Posted by James Massa on July 24, 2013
Posted in: General. Tagged: acquisitions, alliances, joint ventures, leadership, mergers, partnerships, Relationships, transformation. Leave a comment

One of the most delightfully poignant lessons on identifying the Executive Sponsor occurred early in my career when I was interviewing a person for an open sales position.  The final candidate was a young woman who had been involved in our inside sales organization.  She had been a super performer and was technically ready for the chance of an outside field sales position.  She’d be working next to one of the strongest field sales performers in the company who was not very happy about having to give up a portion of his territory to make room for the open position particularly to someone he considered to be a rookie.
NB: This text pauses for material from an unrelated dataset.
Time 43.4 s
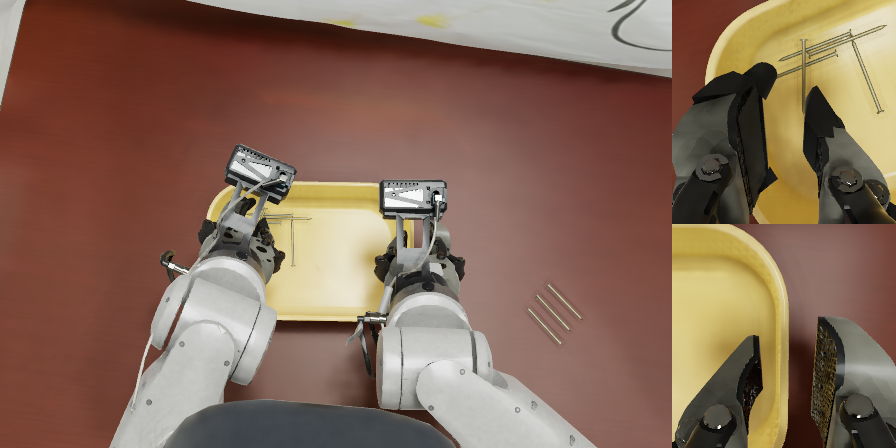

As the interview progressed, she answered all my questions.  She gave a short product presentation.  She showed great skills in asking questions back to me.  It was a textbook positive interview.  However, when we got to the obvious end of the interview I was waiting for
something.  I was waiting for the all necessary “ability to close the deal”.  She had to ask for the order.  She had to ask for the job.  Without that ability, I was hesitant to take the risk of placing her next to the region’s top performer in a field sales position.

Our conversation concluded.  Interview exchanges simmered down to small talk.  I then sat silent, waiting.  Hoping she’d close the deal.  You know how you can just want something good for another person, particularly a younger person with great skills, personality, and lots of promise?   I sat.  She sat.  I smiled.  She smiled.  With regret, I had concluded she had failed the all important part of the interview.

Always ready to teach a promising up-and-comer something of value, I asked, “Do you know for what I am waiting?”  She smiled and said, “Yes”.  I was a bit surprised.  “What is that?” I inquired.  She answered, ‘You’re waiting for me to ask you for the job.”  I was stunned.  “Well, yes. You’re right!” Confused I asked, “So, why have you not asked for it?”  Again with a disarming smile she said in a matter-of-fact tone, “You can’t give it to me.  I still need to interview with your boss.”

Completely chagrined, and pleased, I laughed out loud and told her she was absolutely right.  I was not the “Executive Sponsor” in this situation.  I could not say “yes’ without her interviewing with my boss.  I thought I would teach her a lesson on sales about asking for the order.  Instead she had reminded me that knowing who can say “yes”, who is the Executive Sponsor, is an essential aspect of forming any Relationship.  Needless to say, she did get the job after the subsequent interview with my boss.  She also outperformed in the first year the seasoned veteran field sales person who had been so reluctant to give up a portion of his territory.

How did she determine who could say “yes”?  She simply asked.  She asked a variety of people in a variety of ways all in an effort to ensure she knew who was the one person who could say “yes” without having to get approval elsewhere in the organization.

Relationship Wheel – Six Key Areas of Relationship

Posted by James Massa on July 22, 2013
Posted in: General. Tagged: Acquisition, Alliance, joint venture, leadership, Merger, partnership, Relationship. Leave a comment

Relationship Wheel - Six Key Areas of Relationship

“Without Executive Sponsorship, there can be no Relationship”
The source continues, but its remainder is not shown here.